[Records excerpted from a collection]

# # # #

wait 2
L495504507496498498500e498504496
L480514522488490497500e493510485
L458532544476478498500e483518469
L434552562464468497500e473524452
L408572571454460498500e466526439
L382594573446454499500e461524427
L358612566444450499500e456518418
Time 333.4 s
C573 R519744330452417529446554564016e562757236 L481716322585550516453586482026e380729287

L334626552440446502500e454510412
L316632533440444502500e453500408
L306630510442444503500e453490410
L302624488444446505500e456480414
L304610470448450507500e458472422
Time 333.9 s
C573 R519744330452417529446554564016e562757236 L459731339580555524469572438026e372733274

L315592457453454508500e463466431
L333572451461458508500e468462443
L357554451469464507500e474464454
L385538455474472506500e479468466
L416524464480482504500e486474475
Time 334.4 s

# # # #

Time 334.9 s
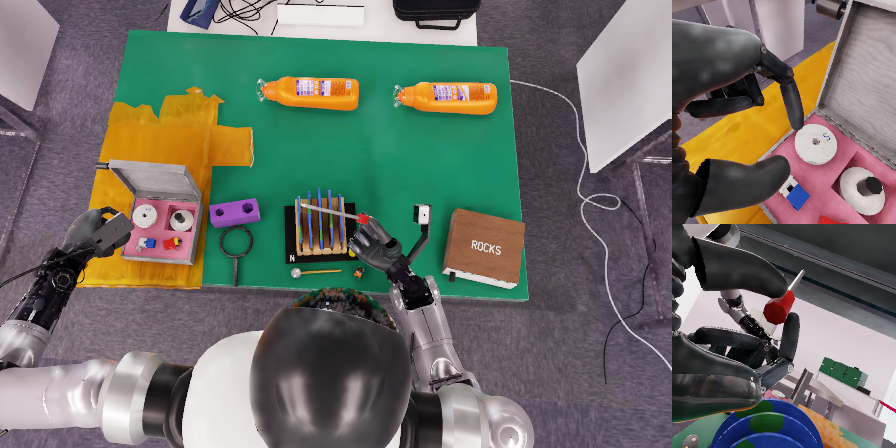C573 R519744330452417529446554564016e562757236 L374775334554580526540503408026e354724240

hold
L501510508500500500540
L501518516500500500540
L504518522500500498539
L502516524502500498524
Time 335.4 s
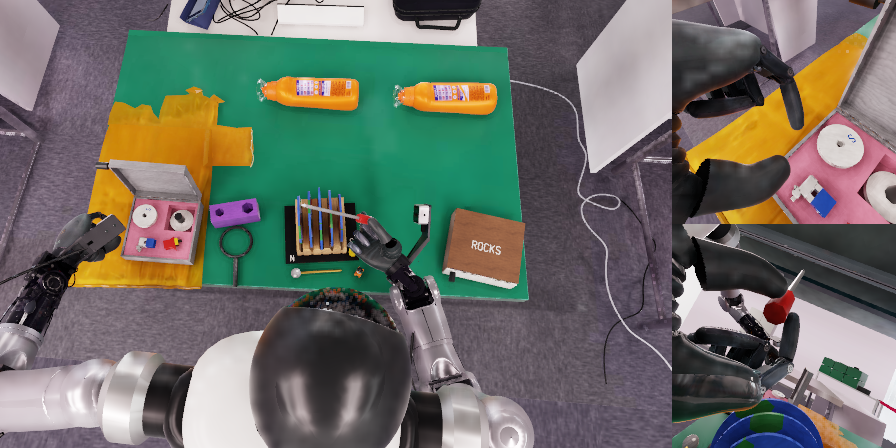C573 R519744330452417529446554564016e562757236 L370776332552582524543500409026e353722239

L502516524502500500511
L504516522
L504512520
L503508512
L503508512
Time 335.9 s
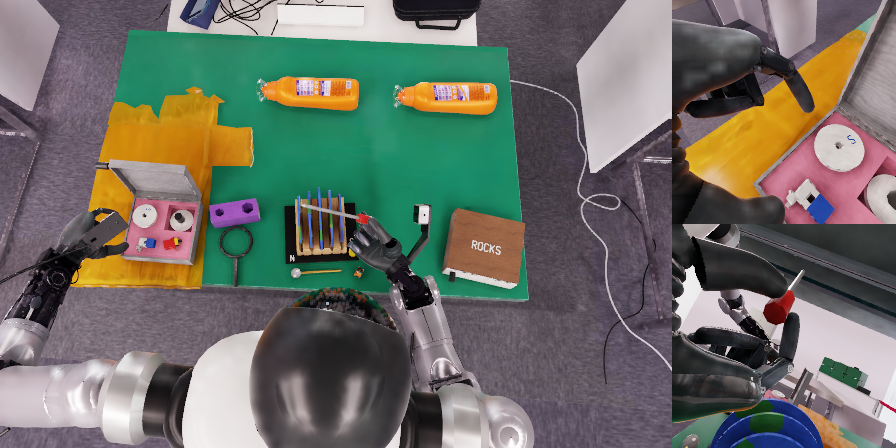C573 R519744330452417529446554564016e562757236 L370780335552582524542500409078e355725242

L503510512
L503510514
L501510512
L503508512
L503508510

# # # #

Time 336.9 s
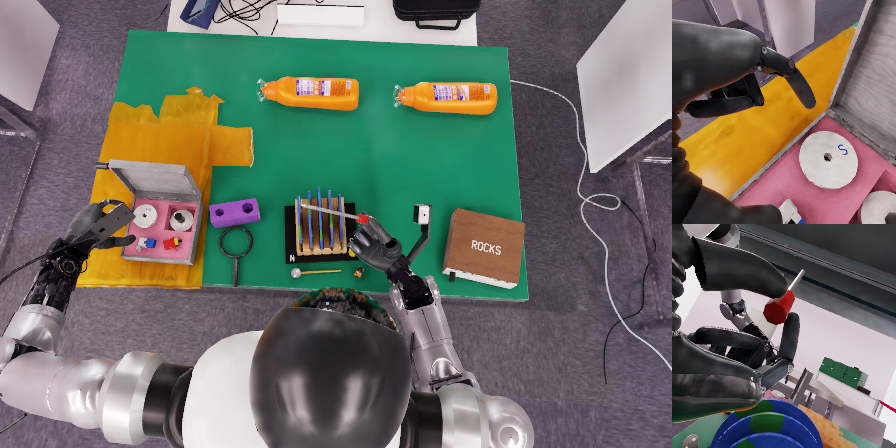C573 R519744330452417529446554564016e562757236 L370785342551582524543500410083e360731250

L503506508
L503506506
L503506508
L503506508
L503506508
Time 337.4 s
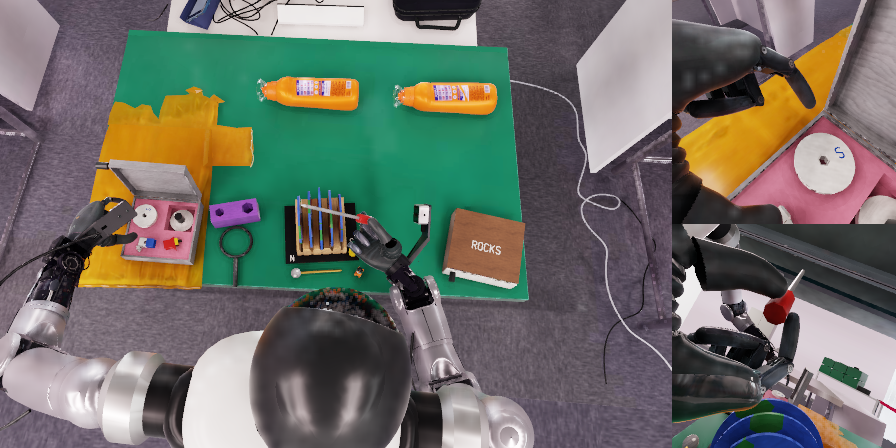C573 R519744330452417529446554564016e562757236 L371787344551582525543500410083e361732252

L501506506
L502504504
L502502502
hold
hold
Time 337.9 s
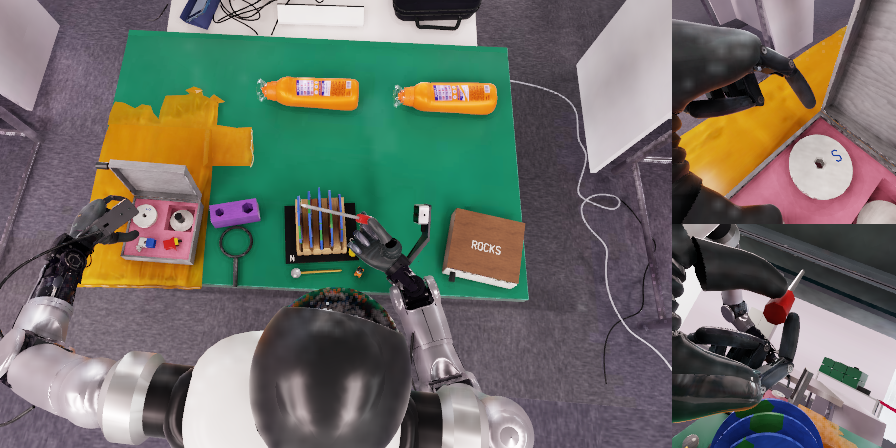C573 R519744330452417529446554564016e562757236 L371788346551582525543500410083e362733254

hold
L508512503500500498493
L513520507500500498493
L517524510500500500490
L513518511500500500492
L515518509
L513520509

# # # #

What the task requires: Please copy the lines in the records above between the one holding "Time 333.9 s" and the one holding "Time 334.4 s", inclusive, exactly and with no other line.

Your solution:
Time 333.9 s
C573 R519744330452417529446554564016e562757236 L459731339580555524469572438026e372733274

L315592457453454508500e463466431
L333572451461458508500e468462443
L357554451469464507500e474464454
L385538455474472506500e479468466
L416524464480482504500e486474475
Time 334.4 s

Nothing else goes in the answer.